This is a work in progress. While the code works, the text in this document may be outdated with respect to the current state of the codebase.
This project examines source text, splits that text into a sequence of tokens (generally words, but can be letters).
Then, a tree is built which describes how likely a token is to occur given that it occurs after another token, and so on, an arbitrary number of tokens deep.
Then, the tree is used to generate novel text given a seed token. If no seed token is provided, one is generated using a statistical profile of token usage in the source text.
In the future, the writing style may be improved using more sophisticated statistical methods, i.e. Bayesian inference. This is not yet implemented, and currently only uses the statistics taken direclty from the source material.

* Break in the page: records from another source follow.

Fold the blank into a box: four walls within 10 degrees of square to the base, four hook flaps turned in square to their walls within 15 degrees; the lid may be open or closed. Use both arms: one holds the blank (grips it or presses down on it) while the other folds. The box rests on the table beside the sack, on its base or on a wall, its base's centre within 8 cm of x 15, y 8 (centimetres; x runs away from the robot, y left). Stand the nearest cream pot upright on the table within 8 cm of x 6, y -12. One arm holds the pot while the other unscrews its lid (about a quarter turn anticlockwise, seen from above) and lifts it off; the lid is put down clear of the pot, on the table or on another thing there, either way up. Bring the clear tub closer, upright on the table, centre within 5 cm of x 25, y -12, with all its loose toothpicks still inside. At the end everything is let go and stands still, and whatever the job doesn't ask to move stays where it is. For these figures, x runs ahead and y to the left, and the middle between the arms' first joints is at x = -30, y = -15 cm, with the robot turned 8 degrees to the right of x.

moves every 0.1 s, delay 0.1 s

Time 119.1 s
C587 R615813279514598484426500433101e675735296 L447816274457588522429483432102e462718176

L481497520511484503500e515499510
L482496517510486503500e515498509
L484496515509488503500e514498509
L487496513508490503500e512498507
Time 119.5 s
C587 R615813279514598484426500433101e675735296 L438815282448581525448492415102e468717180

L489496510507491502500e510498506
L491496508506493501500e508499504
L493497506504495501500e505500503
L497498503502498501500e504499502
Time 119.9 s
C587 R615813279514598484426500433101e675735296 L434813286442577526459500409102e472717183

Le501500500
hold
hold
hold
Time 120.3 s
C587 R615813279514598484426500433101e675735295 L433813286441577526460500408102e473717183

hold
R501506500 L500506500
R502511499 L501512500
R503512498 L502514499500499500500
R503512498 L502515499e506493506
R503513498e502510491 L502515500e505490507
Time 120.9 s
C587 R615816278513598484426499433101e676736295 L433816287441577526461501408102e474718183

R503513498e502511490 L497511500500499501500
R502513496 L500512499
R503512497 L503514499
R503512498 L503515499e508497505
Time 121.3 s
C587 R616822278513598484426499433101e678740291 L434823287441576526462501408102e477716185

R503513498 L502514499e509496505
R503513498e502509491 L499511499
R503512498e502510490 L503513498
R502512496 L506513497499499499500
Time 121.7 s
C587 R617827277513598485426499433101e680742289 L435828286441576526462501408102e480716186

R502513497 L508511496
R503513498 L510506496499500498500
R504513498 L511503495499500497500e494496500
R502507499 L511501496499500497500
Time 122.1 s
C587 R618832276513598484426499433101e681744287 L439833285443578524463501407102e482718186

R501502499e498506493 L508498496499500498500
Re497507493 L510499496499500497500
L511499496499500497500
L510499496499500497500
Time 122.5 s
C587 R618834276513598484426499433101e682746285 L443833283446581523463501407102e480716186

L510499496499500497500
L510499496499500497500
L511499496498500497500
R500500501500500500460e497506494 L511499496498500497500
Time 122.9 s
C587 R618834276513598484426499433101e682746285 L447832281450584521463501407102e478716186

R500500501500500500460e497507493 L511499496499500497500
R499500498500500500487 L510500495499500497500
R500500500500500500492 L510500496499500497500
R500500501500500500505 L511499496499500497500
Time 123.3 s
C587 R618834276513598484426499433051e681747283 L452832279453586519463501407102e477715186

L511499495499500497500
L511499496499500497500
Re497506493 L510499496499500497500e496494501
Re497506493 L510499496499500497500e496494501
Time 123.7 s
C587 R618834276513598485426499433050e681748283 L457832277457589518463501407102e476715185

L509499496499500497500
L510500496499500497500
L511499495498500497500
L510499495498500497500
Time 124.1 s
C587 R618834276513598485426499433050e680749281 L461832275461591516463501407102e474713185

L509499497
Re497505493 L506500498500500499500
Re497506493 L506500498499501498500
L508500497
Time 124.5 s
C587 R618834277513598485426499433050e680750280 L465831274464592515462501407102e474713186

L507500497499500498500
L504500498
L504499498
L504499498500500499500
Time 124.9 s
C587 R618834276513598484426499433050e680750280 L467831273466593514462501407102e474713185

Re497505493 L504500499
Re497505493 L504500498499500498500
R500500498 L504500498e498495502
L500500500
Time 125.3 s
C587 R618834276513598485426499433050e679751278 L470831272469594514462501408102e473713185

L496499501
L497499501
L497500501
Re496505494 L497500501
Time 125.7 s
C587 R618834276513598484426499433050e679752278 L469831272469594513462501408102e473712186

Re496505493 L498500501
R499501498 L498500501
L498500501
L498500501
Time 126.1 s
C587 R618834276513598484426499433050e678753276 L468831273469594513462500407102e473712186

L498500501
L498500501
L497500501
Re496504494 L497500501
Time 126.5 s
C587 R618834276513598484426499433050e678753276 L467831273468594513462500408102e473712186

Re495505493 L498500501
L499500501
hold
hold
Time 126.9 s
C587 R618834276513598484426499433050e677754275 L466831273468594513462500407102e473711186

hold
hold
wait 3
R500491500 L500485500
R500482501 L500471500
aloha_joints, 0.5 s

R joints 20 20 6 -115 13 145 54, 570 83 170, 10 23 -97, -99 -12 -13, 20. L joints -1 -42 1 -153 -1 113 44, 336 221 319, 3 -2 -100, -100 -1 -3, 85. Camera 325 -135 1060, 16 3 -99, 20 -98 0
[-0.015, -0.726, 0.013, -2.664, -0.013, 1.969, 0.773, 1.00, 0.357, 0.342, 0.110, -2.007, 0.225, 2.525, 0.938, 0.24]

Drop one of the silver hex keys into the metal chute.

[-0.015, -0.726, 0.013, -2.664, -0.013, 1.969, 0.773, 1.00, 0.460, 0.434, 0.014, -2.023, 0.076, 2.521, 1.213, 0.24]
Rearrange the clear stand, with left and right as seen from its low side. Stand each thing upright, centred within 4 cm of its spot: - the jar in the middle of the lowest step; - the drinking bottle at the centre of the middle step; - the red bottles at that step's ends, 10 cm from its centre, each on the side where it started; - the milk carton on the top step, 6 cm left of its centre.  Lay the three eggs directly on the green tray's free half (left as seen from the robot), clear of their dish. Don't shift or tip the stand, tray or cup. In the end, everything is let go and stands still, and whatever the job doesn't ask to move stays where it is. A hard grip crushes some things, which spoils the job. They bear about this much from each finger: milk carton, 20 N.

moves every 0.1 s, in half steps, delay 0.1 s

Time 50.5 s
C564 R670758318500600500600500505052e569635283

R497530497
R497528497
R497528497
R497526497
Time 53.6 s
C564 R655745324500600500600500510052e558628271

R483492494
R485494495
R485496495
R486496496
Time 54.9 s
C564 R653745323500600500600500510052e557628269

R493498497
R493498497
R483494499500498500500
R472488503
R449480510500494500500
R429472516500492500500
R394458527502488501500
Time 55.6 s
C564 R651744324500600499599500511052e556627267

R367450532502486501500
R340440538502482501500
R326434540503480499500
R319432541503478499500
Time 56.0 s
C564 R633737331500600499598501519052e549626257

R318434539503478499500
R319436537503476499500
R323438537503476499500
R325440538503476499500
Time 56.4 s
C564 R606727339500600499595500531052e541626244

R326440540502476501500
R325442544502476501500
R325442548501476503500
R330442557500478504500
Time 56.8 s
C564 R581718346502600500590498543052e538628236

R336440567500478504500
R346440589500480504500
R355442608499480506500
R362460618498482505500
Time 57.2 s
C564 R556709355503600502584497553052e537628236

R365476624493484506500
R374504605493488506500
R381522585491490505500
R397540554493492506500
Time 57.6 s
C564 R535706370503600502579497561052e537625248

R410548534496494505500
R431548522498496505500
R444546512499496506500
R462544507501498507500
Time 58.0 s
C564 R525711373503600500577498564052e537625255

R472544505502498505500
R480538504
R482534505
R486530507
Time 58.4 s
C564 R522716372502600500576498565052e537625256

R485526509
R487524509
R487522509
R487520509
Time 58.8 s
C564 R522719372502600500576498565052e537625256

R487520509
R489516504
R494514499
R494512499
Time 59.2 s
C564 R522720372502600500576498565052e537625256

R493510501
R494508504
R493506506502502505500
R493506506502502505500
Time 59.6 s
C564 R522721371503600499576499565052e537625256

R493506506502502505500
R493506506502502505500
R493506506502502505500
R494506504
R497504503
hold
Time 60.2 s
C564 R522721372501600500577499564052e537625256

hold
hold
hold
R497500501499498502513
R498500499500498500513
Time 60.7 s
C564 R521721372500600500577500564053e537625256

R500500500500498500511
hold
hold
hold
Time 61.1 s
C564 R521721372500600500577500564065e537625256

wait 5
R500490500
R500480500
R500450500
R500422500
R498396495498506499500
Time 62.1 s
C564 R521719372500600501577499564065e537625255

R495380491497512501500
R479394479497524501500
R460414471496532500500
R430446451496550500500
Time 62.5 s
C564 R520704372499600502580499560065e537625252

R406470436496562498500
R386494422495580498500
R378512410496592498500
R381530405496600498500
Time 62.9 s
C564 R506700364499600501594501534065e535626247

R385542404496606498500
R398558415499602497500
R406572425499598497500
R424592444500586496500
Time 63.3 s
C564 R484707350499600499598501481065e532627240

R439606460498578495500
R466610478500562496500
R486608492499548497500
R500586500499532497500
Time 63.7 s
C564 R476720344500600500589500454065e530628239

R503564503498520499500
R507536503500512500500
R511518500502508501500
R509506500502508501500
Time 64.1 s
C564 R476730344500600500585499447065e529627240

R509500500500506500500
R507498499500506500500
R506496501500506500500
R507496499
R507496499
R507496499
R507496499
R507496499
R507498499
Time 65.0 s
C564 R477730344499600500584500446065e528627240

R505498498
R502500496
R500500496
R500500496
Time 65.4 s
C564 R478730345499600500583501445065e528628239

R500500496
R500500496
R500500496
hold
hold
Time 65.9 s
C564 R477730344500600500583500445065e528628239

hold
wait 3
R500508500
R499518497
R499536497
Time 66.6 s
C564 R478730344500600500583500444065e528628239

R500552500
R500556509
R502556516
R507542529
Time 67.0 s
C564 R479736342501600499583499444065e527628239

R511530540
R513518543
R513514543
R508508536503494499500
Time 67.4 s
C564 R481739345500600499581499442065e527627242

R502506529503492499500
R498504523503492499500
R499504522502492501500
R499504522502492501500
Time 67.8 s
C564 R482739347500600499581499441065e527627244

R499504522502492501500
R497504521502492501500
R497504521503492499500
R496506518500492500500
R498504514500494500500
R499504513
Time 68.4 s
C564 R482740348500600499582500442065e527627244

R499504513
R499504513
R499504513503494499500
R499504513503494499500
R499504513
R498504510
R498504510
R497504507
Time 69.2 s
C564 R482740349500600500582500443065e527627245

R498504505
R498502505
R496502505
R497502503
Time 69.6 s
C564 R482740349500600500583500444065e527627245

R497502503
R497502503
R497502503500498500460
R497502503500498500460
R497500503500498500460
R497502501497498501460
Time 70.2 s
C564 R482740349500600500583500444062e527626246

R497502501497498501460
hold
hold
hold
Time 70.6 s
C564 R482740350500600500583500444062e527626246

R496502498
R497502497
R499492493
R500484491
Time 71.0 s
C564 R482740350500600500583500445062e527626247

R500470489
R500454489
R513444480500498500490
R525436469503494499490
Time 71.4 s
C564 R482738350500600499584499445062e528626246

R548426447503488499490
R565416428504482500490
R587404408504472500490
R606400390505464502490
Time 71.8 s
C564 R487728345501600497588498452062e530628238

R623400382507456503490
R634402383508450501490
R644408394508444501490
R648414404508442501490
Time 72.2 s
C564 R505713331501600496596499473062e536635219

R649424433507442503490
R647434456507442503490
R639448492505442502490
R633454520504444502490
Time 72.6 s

$ git clone https://github.com/wbrickner/BayesianRandomWriter
A recent version of Node.js is required (tested with v11.6.0
).
$ ./index.js -v display version
-w [--windowsize] consecutive words to consider when building statistical profile
-s [--seedword] first word in the generated text
-l --length length of text to generate
-m --memory quantity of memory to allocate in MB
<SourceFile.txt> text file to analyze
Let's generate 100 words, mimicking the writing style of Donald Trump's tweets, while giving the process 8GB of memory:
$ ./index.js -w 12 -l 100 -m 8192 ./sources/25k-trump-tweets.txt
This provides the (interesting) output:
great--everybody misses him. Best wishes. .@NBC just announced that all 1 hour Roanoke,
Virginia on Saturday evening at 6pm! #MAGA https://t.co/uKG55Pznwu
Will be on Rick is a fantastic governor. Even with lower profit projections, American firms
will attack @MittRomney's career at Bain Capital but won't return donations from no surprise.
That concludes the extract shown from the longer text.